No doubt, a successful police development program is one of the keys to the Government of Afghanistan assuming the security lead by the end of 2014. But to say the U.S. is not serious about the Afghan National Police (ANP) as a viable force to assume the security responsibilities is not accurate. The ANP training mission transition from DoS to DoD was conducted between Dec 30, 2010 and Apr 29, 2011. The training mission had two elements, 1) training and mentoring; and 2) base support for 15 training sites. On contract transfer, 300 of 728 Dyncorp positions were filled, a manning rate of 41 percent.
The Nato Training Mission-Afghanistan (NTM-A) headquartered at Camp Eggers in Kabul extended the current DoS contractor fill for 90 positions. NTM-A assumed risk in other areas and retasked personnel along with requesting NATO support to fill 148 positions. The endstate and contract transfer from DoS to DoD was 540 of 728 positions filled, a 74 percent manning rate. At no time was training of the police cancelled. In fact, on page 15 of the report it states that "no training classes were cancelled." So, where are we today police training? Currently, 633 of 673 trainer/mentor positions are filled, a 94 percent manning rate. Additionally, on May 26, 2011, NTM-A issued a letter of concern to the contract due to the contractor's inability to meet manning requirements. On June 1, 2011 the contractor agreed to reduce the transition period award fee by $326,000; reducing from $601,000 to $275,000, a reduction of 54%. NTM-A is committed to ensuring that Afghanistan's security institutions, and not just the Police, but the Army and Air Force as well, are self-sufficient, self-sustaining, and enduring. Significant investment, by the American taxpayer, has been made to consciously provide the Afghan National Security Force (ANSF) with capable, affordable and sustainable weapons, vehicles, equipment, and infrastructure. This investment must first, meet the requirement to defeat the current threat and protect the people of Afghanistan; it must be affordable and provide the best value over time; it must be sustainable and durable to withstand the harsh Afghan environment; and it must able to be maintained without international assistance.

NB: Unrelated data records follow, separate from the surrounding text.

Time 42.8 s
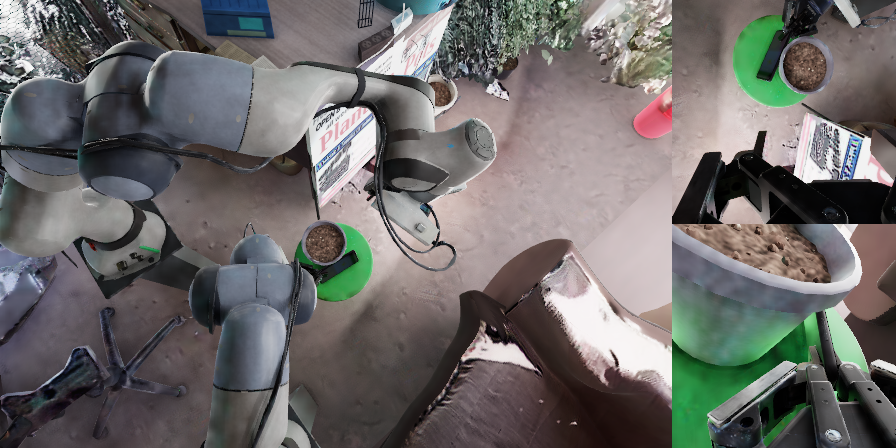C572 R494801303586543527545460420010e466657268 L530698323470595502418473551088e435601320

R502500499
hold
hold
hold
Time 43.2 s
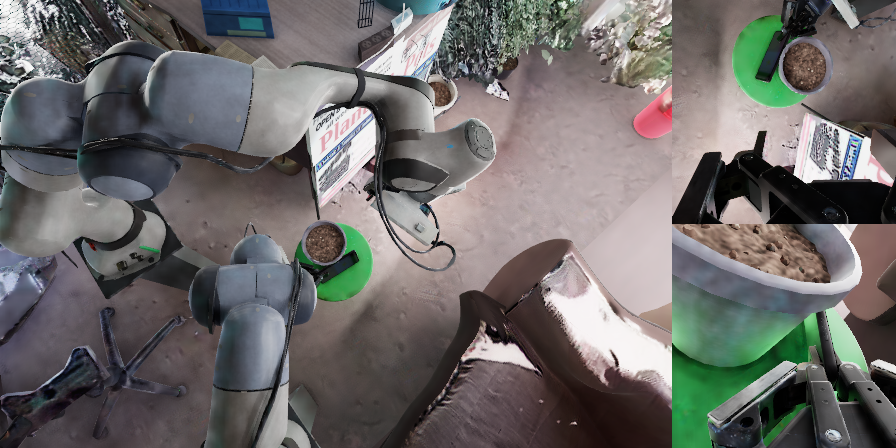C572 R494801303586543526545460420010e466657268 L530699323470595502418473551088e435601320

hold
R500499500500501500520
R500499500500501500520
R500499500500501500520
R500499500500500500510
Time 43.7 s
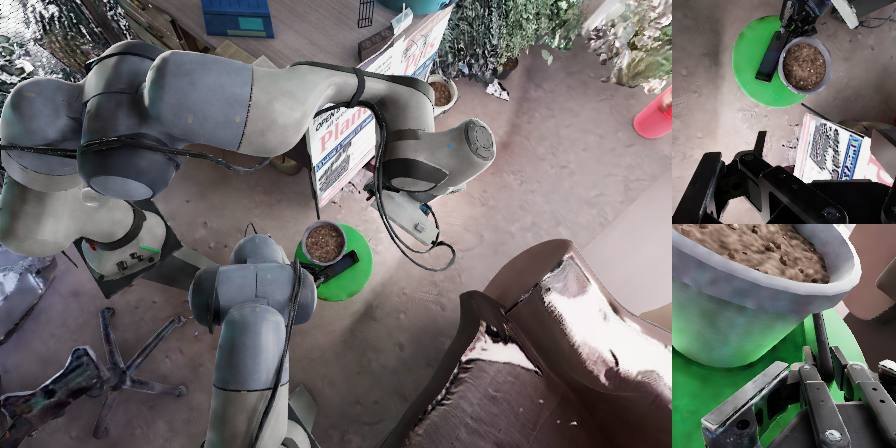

Developing the ANSF to endure will continue to be the goal, but it will require patience and commitment on the part of the international community. The return on the investment is a capable and professional ANSF that endures long after the coalition combat forces have departed Afghanistan. So, are we getting it right? In some areas the ANP has made incredible progress, in other areas, challenges still exist. But to look back from where we started and where we are today, I am confident when I say that the ANP is on track to meet its 157,000 police force mark by November 2012.